You can simply index a csr matrix by using a list of indices. First we create a matrix, and look at it:
>>> m = csr_matrix([[0,0,1,0], [4,3,0,0], [3,0,0,8]])
<3x4 sparse matrix of type '<type 'numpy.int64'>'
with 5 stored elements in Compressed Sparse Row format>
>>> print m.toarray()
[[0 0 1 0]
[4 3 0 0]
[3 0 0 8]]
Of course, we can easily just look a the first row:
>>> m[0]
<1x4 sparse matrix of type '<type 'numpy.int64'>'
with 1 stored elements in Compressed Sparse Row format>
>>> print m[0].toarray()
[[0 0 1 0]]
But we can also look at the first and third row at once using the list [0,2]
as an index:
>>> m[[0,2]]
<2x4 sparse matrix of type '<type 'numpy.int64'>'
with 3 stored elements in Compressed Sparse Row format>
>>> print m[[0,2]].toarray()
[[0 0 1 0]
[3 0 0 8]]
Now you can generate N
random indices with no repeats (no replacement) using numpy's choice
:
i = np.random.choice(np.arange(m.shape[0]), N, replace=False)

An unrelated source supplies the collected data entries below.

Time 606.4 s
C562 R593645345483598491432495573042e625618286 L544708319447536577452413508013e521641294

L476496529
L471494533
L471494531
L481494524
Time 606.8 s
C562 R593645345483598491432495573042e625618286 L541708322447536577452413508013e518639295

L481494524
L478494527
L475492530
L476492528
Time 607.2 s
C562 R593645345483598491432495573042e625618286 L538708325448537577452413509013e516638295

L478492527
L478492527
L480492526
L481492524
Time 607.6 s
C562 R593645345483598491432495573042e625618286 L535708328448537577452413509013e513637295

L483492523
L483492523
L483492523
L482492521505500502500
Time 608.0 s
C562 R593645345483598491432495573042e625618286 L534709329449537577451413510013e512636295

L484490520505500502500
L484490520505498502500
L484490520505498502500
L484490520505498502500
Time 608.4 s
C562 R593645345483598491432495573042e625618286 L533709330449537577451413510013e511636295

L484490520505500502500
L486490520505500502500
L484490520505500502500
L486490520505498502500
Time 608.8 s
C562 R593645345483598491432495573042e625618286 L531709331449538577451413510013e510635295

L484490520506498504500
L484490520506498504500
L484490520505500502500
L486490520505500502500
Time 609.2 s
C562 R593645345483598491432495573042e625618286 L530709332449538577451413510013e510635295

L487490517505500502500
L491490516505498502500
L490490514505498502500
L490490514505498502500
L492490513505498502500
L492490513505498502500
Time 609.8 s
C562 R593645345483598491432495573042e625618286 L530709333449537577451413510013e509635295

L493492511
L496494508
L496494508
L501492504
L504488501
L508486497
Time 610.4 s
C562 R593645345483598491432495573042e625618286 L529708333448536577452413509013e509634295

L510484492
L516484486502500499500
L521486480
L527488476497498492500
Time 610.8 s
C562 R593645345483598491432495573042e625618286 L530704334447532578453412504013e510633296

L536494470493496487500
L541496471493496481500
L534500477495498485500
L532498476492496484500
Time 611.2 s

Then you can grab those indices from both your original matrix m
:
sub_m = m[i]
To grab them from your categories list of lists, you must first make it an array, then you can index with the list i
:
sub_c = np.asarray(categories)[i]
If you want to have a list of lists back, just use:
sub_c.tolist()
or, if what you really have/want is a tuple of tuples, I think you have to do it manually:
tuple(map(tuple, sub_c))